Sometimes I am stunned at my capacity as a nine-year-old, to understand my entrapment and escape it.

How is it that the boy I was in October, 1929, could, because of the criticism of his fourth grade schoolmates, tear up his Buck Rogers comic strips and a month later judge all of his friends idiots and rush back to collecting?

Where did that judgment and strength come from? What sort of process did I experience to enable me to say: I am as good as dead. Who is killing me? What do I suffer from? What’s the cure?

I was able, obviously, to answer all of the above. I named the sickness: my tearing up the strips. I found the cure: go back to collecting, no matter what.

I did. And was made well.

But still. At that age? When we are accustomed to responding to peer pressure?

Where did I find the courage to rebel, change my life, live alone?

I don’t want to over-estimate all this, but damn it, I love that nine-year-old, whoever in hell he was. Without him, I could not have survived to introduce these essays.

Part of the answer, of course, is in the fact that I was so madly in love with Buck Rogers, I could not see my love, my hero, my life, destroyed. It is almost that simple. It was like having your best all-around greatest-loving-buddy, pal, center-of-life drown or get shot-gun killed. Friends, so killed, cannot be saved from funerals. Buck Rogers, I realized, might know a second life, if I gave it to him. So I breathed in his mouth and, lo!, he sat up and talked and said, what?

Yell. Jump. Play. Out-run those sons-of-bitches. They’ll never live the way you live. Go do it.

Except I never used the S.O.B words. They were not allowed. Heck! was about the size and strength of my outcry. Stay alive!


So I collected comics, fell in love with carnivals and World’s Fairs and began to write. And what, you ask, does writing teach us?

First and foremost, it reminds us that we are alive and that it is a gift and a privilege, not a right. We must earn life once it has been awarded us. Life asks for rewards back because it has favored us with animation.

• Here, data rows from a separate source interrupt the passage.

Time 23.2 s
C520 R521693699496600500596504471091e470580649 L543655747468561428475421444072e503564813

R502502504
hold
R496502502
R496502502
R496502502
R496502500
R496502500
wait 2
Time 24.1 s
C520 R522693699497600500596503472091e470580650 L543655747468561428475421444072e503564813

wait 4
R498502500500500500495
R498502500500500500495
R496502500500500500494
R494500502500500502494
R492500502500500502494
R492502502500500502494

So while our art cannot, as we wish it could, save us from wars, privation, envy, greed, old age, or death, it can revitalize us amidst it all.

Secondly, writing is survival. Any art, any good work, of course, is that.

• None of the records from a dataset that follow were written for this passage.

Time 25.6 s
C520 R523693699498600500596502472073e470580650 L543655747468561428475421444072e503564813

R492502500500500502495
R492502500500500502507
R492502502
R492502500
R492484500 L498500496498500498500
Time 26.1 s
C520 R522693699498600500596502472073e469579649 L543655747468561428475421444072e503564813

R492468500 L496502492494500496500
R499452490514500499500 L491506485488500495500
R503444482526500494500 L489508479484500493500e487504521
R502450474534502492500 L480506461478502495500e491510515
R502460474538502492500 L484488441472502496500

Not to write, for many of us, is to die.

We must take arms each and every day, perhaps knowing that the battle cannot be entirely won, but fight we must, if only a gentle bout. The smallest effort to win means, at the end of each day, a sort of victory. Remember that pianist who said that if he did not practice every day he would know, if he did not practice for two days, the critics would know, after three days, his audiences would know.

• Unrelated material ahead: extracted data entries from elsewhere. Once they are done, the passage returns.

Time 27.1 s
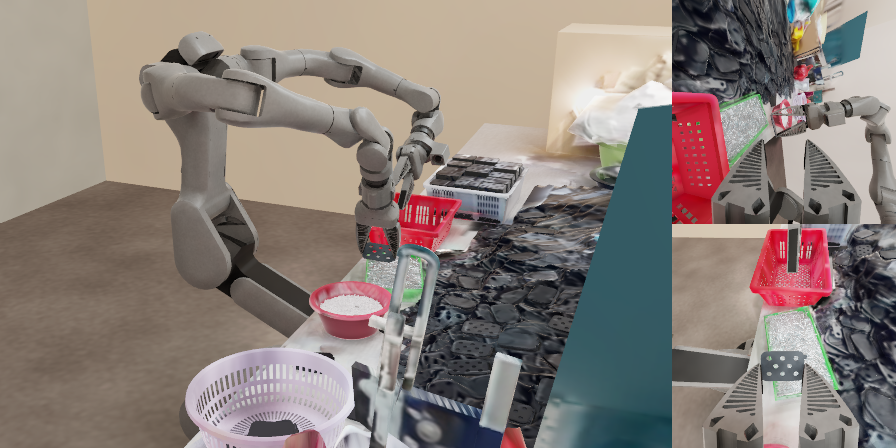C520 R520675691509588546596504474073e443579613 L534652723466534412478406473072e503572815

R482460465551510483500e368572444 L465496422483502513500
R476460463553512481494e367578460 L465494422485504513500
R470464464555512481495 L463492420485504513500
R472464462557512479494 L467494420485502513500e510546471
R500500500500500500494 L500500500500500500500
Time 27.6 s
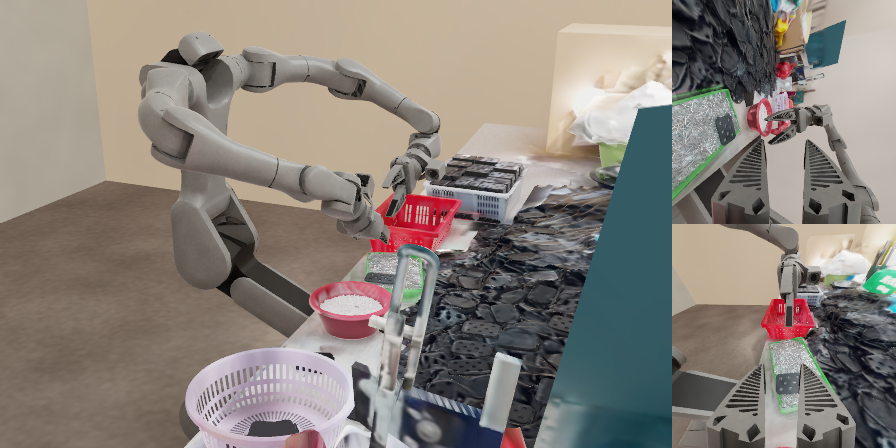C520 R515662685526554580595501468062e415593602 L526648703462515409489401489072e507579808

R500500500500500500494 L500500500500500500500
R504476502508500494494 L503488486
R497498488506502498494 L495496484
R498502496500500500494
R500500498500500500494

A variation of this is true for writers. Not that your style, whatever that is, would melt out of shape in those few days.

But what would happen is that the world would catch up with and try to sicken you. If you did not write every day, the poisons would accumulate and you would begin to die, or act crazy, or both.

You must stay drunk on writing so reality cannot destroy you. For writing allows just the proper recipes of truth, life, reality as you are able to eat, drink, and digest without hyperventilating and flopping like a dead fish in your bed.

I have learned, on my journeys, that if I let a day go by without writing, I grow uneasy. Two days I am in tremor. Three and I suspect lunacy. Four and I might as well be a hog, suffering the flux in a wallow. An hour’s writing is tonic. I’m on my feet, running in circles, and yelling for a clean pair of spats.

So that, in one way or another, is what this book is all about.


-excerpt from the Preface of Zen In the Art of Writing, Essays on Creativity by Ray Bradbury, How To Climb the Tree of Life, Throw Rocks at Yourself, and Get Down Again Without Breaking Your Bones or Your Spirit, A Preface With a Title Not Much Longer Than the Book, Capra Press, 1990

Makes you want to read the book doesn’t it? Just think, this is only part of the first few pages. I was reminded by The Other Ivy’s post to check my shelves. 

There is was, Zen In the Art of Writing. I picked up the book and started reading it again.